IMCRYPTO: An In-Memory Computing Fabric for AES Encryption and Decryption

Abstract

IMCRYPTO is a novel In-Memory Computing (IMC) fabric designed to accelerate AES encryption and decryption using a unified hardware architecture. This approach combines the (Inv)SubBytes and (Inv)MixColumns steps, leveraging high parallelism through RAM and RA/CAM arrays for enhanced efficiency.
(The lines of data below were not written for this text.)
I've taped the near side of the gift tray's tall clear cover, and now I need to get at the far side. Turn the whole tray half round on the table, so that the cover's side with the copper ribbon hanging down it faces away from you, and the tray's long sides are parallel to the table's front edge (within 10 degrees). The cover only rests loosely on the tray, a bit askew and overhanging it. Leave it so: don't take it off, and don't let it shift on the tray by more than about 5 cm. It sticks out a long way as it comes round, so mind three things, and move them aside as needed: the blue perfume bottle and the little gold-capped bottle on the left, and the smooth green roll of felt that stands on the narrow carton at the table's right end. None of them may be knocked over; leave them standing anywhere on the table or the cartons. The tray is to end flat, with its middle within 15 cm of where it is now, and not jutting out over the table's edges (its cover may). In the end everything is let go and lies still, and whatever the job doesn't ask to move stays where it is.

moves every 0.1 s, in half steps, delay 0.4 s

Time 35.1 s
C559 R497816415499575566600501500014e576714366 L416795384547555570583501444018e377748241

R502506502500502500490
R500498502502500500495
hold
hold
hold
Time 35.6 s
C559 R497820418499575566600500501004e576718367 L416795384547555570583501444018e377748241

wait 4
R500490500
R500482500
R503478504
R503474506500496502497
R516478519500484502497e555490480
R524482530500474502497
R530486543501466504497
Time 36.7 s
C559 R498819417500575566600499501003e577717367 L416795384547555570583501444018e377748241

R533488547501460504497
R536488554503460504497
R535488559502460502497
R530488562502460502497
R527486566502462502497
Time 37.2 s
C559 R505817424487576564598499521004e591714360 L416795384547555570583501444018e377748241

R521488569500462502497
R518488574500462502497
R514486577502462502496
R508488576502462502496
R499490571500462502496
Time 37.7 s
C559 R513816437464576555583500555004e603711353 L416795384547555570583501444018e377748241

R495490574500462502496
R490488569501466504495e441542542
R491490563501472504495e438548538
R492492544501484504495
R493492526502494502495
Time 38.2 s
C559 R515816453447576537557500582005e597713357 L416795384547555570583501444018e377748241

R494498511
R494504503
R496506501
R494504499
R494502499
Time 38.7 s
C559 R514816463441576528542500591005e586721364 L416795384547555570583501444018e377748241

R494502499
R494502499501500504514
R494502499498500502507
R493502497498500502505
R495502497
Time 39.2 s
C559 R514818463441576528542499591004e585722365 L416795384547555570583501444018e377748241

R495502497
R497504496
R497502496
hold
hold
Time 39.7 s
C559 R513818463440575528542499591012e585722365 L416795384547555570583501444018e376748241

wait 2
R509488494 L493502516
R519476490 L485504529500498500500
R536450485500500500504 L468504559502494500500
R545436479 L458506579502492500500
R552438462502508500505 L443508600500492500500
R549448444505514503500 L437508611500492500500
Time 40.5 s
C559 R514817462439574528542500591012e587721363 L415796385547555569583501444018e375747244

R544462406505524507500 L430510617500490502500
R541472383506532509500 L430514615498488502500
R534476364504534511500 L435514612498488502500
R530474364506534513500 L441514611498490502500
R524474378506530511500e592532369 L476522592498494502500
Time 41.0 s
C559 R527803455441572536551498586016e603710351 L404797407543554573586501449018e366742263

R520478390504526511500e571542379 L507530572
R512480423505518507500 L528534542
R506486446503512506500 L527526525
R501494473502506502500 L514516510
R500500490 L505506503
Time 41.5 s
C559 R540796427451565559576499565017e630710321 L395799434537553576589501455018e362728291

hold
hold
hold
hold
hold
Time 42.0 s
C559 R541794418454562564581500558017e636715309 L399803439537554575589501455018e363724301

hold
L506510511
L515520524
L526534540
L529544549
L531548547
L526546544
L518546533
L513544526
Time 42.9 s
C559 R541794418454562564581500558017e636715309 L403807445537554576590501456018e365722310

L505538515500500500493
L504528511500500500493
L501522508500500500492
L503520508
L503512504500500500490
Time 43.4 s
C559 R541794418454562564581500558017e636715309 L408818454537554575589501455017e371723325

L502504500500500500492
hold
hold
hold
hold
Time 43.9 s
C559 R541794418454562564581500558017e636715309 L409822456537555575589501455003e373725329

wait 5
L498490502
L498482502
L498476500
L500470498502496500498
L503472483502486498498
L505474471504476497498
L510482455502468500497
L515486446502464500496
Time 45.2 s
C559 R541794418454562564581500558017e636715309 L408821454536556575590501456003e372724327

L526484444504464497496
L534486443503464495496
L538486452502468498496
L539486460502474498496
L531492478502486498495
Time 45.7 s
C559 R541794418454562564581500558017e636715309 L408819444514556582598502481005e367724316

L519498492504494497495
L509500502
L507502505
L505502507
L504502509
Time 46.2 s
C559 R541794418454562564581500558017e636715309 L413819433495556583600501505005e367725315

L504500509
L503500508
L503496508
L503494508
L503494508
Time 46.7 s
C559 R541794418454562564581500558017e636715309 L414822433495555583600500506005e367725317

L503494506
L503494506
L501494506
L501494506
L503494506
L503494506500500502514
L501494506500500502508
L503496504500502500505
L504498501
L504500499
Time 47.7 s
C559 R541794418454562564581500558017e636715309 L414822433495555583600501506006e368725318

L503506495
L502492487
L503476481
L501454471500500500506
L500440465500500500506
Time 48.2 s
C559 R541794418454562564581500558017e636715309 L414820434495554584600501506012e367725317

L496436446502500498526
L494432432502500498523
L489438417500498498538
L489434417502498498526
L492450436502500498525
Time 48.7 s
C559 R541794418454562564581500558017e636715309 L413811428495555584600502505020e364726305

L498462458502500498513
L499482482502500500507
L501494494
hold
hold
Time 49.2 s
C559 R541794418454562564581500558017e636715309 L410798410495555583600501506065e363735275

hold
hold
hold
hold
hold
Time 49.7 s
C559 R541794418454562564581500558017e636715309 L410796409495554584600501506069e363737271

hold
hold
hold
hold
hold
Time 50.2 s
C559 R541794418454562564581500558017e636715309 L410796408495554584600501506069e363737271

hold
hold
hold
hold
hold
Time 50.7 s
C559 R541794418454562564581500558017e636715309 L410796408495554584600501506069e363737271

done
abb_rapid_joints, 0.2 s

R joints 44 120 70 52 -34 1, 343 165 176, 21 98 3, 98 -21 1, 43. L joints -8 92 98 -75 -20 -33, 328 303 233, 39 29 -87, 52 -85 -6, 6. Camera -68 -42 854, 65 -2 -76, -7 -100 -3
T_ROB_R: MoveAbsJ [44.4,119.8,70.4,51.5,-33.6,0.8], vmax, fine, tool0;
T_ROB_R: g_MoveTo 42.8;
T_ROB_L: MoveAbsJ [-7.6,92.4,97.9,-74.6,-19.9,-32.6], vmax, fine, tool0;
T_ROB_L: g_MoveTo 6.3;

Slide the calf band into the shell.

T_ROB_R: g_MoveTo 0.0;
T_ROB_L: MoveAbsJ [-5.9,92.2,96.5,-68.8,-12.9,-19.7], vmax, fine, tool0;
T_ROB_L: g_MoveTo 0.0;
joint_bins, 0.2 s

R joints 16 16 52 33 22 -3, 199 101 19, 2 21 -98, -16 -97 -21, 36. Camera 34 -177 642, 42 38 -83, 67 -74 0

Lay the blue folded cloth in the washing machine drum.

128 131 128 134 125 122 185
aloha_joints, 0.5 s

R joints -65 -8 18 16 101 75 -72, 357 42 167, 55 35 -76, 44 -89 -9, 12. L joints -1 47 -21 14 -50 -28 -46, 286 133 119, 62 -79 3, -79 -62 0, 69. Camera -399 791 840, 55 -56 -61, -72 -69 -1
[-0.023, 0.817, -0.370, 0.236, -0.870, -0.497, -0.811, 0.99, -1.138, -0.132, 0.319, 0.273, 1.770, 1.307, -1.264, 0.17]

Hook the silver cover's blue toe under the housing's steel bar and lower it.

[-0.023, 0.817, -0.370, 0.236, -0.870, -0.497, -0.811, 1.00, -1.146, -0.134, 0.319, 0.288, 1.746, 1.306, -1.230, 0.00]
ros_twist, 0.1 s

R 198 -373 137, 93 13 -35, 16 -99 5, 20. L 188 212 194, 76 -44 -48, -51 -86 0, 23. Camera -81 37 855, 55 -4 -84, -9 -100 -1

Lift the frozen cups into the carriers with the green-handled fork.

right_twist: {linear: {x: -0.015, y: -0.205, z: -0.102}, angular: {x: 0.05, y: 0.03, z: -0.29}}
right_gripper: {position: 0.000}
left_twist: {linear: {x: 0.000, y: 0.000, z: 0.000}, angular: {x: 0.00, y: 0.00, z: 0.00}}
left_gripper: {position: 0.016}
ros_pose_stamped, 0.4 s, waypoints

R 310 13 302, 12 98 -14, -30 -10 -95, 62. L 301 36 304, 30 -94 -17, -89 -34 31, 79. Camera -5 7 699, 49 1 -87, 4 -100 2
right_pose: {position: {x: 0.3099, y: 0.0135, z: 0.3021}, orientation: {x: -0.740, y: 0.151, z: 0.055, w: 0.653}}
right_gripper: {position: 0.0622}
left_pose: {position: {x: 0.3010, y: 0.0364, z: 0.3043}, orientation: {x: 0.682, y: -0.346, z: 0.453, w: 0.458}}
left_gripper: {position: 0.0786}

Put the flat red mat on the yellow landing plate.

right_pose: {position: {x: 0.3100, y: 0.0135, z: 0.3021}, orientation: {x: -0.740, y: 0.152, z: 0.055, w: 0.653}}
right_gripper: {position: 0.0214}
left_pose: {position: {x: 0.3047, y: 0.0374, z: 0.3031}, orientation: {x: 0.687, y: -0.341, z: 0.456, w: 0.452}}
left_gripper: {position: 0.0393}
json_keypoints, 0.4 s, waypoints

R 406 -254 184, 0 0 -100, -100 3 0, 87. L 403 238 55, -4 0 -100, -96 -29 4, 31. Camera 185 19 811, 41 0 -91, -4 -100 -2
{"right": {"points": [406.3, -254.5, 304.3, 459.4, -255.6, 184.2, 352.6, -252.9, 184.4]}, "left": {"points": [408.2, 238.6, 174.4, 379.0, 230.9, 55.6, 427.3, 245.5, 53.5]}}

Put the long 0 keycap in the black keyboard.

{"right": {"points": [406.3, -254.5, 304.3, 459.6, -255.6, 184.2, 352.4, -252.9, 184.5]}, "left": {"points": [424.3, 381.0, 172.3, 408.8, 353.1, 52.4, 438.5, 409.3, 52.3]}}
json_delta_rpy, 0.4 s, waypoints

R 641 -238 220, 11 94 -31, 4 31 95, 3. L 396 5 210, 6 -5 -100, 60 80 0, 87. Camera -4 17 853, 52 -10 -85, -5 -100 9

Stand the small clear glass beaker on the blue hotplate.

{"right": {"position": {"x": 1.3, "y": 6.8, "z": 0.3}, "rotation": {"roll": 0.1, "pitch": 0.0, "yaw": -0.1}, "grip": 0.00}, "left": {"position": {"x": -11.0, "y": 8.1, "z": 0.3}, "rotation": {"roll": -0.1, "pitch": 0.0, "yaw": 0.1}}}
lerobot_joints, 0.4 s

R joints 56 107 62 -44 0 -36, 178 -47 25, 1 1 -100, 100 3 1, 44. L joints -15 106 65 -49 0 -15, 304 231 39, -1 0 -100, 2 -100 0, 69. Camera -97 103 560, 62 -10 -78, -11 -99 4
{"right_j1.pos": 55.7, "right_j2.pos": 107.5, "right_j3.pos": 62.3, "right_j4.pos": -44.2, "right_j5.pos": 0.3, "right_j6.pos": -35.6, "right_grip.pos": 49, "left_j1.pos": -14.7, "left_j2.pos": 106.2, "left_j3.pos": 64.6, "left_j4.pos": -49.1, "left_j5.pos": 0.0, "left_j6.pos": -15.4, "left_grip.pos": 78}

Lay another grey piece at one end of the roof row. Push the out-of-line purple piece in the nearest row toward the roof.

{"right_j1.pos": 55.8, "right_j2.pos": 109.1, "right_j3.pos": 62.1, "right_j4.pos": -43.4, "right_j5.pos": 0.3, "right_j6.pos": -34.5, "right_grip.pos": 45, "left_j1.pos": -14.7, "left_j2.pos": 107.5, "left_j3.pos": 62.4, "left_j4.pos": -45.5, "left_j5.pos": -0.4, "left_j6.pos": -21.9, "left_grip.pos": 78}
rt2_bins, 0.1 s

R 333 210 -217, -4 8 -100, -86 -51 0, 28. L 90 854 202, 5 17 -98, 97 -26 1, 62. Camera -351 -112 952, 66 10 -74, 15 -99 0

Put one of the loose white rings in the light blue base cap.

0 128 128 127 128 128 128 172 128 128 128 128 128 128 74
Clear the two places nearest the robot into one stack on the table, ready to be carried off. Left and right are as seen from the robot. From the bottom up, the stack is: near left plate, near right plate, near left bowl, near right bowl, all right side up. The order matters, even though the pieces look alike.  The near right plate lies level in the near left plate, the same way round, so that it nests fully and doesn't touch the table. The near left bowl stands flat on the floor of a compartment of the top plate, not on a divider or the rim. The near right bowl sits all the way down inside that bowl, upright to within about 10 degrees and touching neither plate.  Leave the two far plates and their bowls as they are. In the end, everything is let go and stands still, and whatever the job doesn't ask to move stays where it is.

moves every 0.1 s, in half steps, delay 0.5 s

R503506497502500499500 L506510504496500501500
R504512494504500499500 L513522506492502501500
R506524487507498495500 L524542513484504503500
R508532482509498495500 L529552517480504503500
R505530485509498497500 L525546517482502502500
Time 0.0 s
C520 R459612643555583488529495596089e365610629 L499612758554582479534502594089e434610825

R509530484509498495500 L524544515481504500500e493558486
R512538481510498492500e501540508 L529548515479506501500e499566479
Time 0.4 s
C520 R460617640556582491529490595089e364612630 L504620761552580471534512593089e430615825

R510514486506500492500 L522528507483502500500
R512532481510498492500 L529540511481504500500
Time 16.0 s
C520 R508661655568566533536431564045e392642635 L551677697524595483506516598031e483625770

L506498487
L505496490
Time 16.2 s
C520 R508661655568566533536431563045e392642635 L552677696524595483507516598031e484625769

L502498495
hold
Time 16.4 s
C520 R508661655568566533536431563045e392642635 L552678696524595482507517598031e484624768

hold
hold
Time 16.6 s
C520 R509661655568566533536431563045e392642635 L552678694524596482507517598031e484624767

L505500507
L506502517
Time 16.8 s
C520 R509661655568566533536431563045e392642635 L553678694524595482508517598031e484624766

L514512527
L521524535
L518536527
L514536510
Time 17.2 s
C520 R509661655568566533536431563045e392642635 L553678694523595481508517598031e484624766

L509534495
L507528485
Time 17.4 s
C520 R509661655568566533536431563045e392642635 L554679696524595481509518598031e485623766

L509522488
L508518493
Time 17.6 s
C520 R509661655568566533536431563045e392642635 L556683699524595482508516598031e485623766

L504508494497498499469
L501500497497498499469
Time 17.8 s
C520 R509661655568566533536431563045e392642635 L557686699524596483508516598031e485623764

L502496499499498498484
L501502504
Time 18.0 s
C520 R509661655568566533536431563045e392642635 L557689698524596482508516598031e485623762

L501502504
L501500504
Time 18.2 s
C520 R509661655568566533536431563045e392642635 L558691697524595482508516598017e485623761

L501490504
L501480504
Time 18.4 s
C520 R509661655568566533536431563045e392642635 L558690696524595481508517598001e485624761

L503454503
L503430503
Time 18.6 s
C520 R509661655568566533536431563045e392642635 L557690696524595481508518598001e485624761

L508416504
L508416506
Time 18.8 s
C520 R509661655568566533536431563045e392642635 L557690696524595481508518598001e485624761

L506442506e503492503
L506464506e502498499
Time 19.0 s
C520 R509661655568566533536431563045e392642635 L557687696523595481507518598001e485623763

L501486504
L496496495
The architecture achieves exceptional performance gains, improving throughput per area by up to 223.1x compared to existing AES-128 solutions while integrating a RISC-V core for programmability.

Report

Key Highlights

• IMC Acceleration: Proposes IMCRYPTO, an In-Memory Computing fabric specifically designed for high-speed AES encryption and decryption.
• Unified Architecture: Employs a single structure capable of performing both encryption and decryption operations.
• Extreme Efficiency: Achieves significant performance improvements over existing solutions, yielding a throughput per area gain of 3.3x (minimum) up to 223.1x (maximum) for AES-128.
• Programmability: Integration of a RISC-V core provides crucial flexibility and programmability to the hardware fabric.

Technical Details

• Computing Fabric: IMCRYPTO utilizes an In-Memory Computing (IMC) paradigm to accelerate cryptographic operations.
• Structural Optimization: The design combines the traditionally separate (Inv)SubBytes and (Inv)MixColumns steps into a more efficient, combined process.
• Memory Components: High parallelism is achieved through the use of multiple units of Random-Access Memory (RAM) and Random-Access/Content-Addressable Memory (RA/CAM) arrays.
• Future Scaling: Projections indicate that the architecture can gain up to 5.3x benefit in the area-delay-power product when transitioning to emerging technologies.

Implications

• Security Integration in RISC-V: This work demonstrates a highly efficient method for integrating critical cryptographic acceleration directly alongside a flexible RISC-V core, promoting high-performance, secure processing in customizable computing environments.
• Data Security Performance: By achieving unprecedented throughput-per-area improvements, IMCRYPTO makes real-time, pervasive AES encryption and decryption feasible even in power- or area-constrained environments, such as IoT or edge devices.
• Validation of IMC: This paper validates In-Memory Computing as a powerful paradigm not just for AI/NN acceleration, but also for complex, structured operations like cryptography, expanding the scope of IMC applications.
• Custom Hardware Ecosystem: The combination of specialized IMC hardware and a general-purpose RISC-V core provides a strong template for future heterogeneous systems requiring both standardized processing and extreme, application-specific acceleration.